Tonis weite Trainingshose wurde von dem starken Gegenwind nach hinten geweht. Mit einem Windstoß befreite sich der Stoff von seiner Naht, die ihn gezwungen hatte, diese Form anzunehmen. Er umspielte die muskulösen Beine des Läufers und verwandelte sich in einen langen Rock. Benu kniff die Augen zusammen. Einen Rock? Doch das war noch nicht alles. Vor ihm rannte jetzt eine Person mit freiem Oberkörper. Aber der Oberkörper war viel zu dunkelhäutig!
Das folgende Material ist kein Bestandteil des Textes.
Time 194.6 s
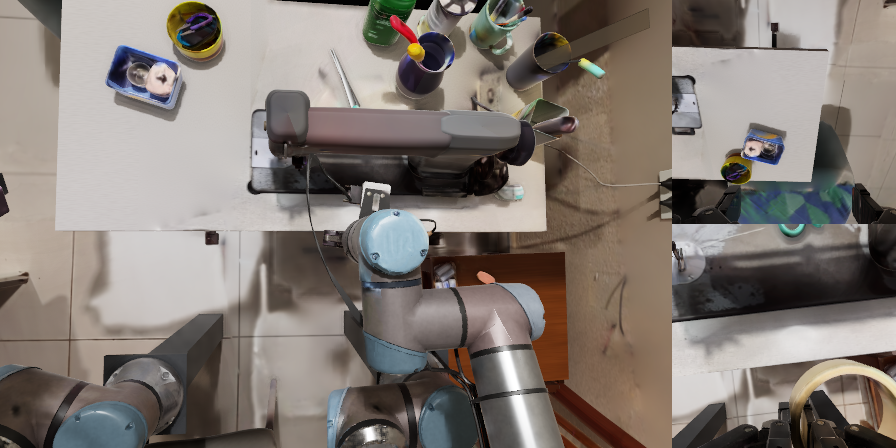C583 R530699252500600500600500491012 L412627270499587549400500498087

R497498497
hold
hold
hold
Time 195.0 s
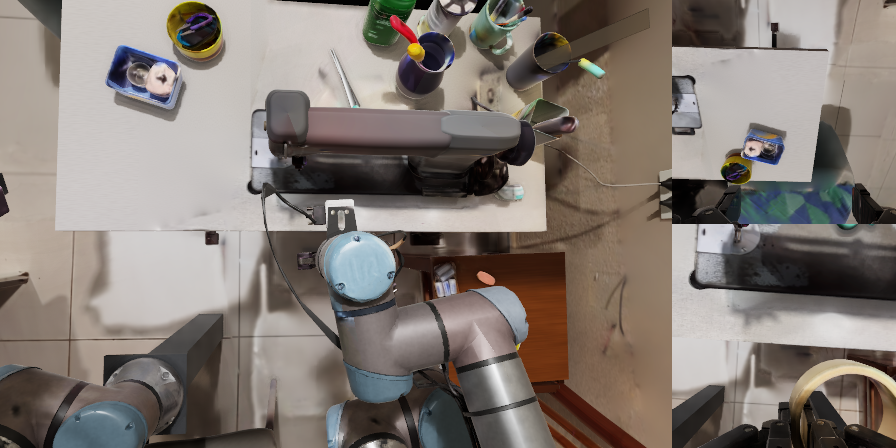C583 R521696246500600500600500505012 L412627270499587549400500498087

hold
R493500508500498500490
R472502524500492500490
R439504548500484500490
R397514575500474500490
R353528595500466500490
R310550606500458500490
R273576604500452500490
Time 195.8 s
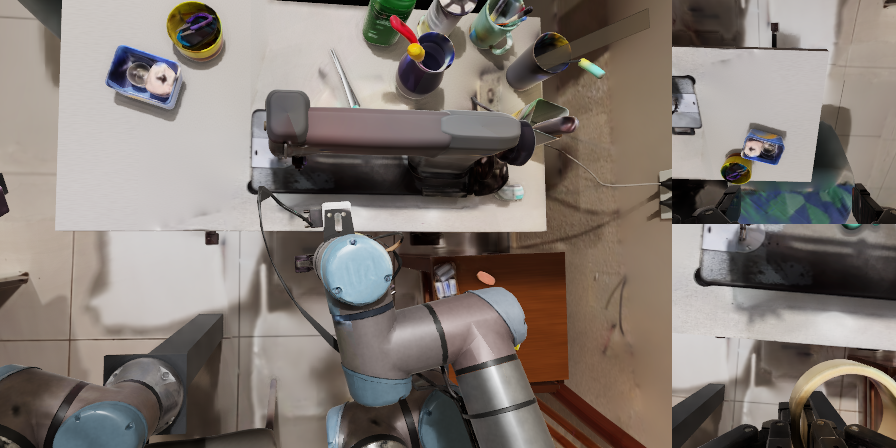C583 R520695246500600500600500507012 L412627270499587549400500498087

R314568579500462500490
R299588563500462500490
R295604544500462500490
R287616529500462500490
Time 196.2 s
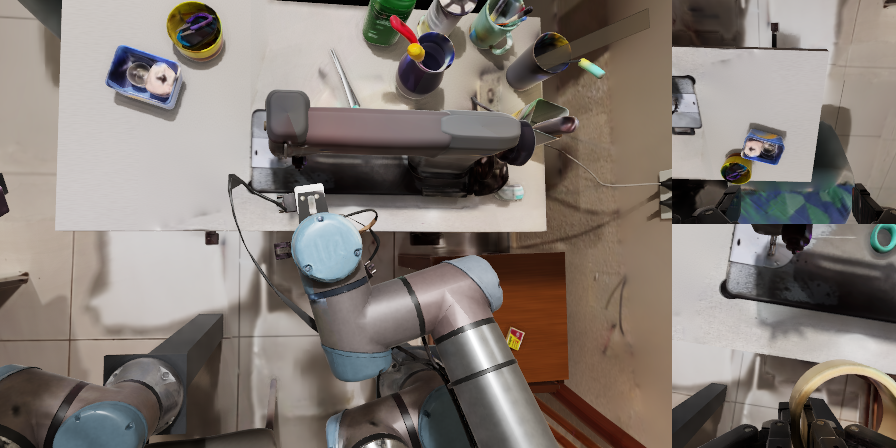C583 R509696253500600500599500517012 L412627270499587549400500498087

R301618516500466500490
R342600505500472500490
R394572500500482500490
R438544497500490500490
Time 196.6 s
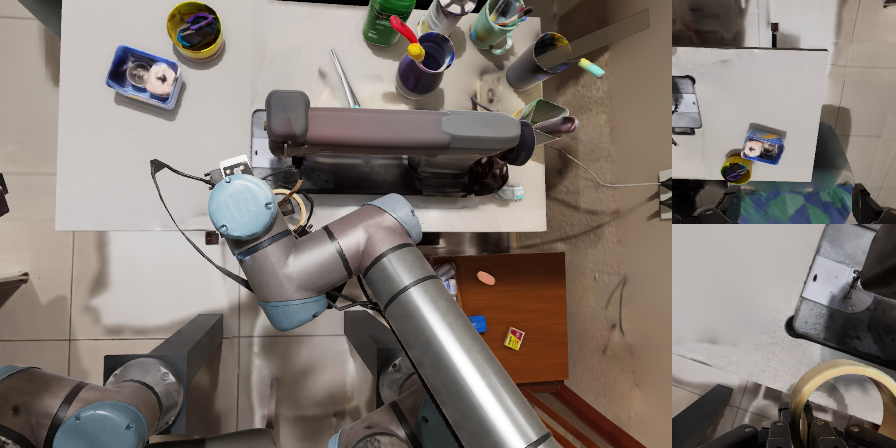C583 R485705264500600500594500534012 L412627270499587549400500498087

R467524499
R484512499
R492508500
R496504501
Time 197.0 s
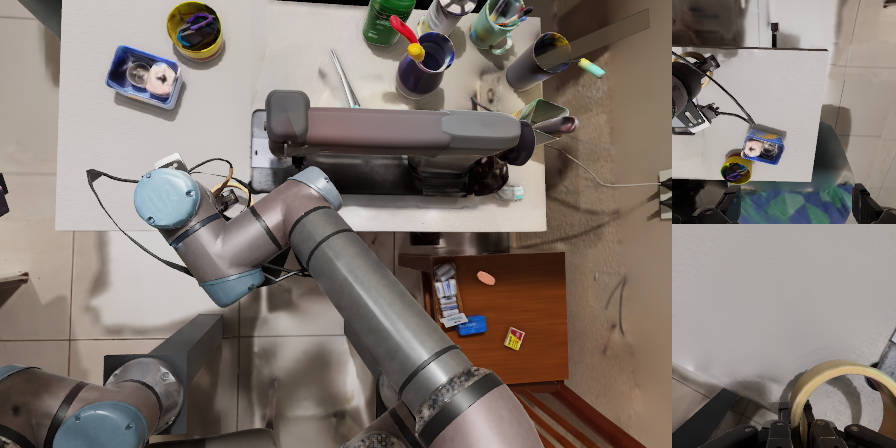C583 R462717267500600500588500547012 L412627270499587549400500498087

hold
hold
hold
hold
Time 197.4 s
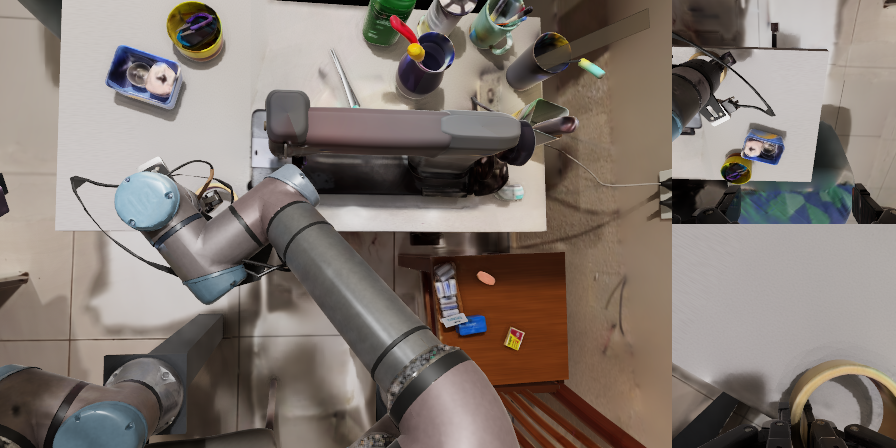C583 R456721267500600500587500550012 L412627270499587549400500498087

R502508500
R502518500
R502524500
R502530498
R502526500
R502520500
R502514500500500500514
Viel zu klobig! Viel zu breit! Irgendetwas stimmte nicht. Was geschah mit ihm? Wen verfolgte er? Oder besser gesagt, wer lockte ihn fort von seinen Kollegen, hinein in die Einsamkeit? Die Gestalt vor ihm kam eindeutig aus einer anderen Zeit. Er sah es an ihrer Kleidung, an der Art, wie sie sich bewegte, und an dem Schmuck, den sie trug. Eigentlich musste Benu den Läufer nicht einmal einholen, um seine Herkunft zu erfahren. Es war eindeutig! Warum, warum wurde er immer wieder mit seinen ägyptischen Wurzeln konfrontiert? Sie trieben doch tief, tief unter der Erde. Was wollte dieser Typ von ihm und wie hatte er ihn so in die Irre führen können? Benus Wut gab ihm genügend Kraft, um noch einmal zu beschleunigen. Doch noch bevor er neben den geheimnisvollen Läufer gelangte, drehte dieser seinen Kopf zu ihm: Ein kahlgeschorener Ägypter, dessen Augen aus zwei ausdruckslosen schwarzen Linsen bestanden, lächelte ihn an. Um seinen Hals baumelte das Auge des Horus.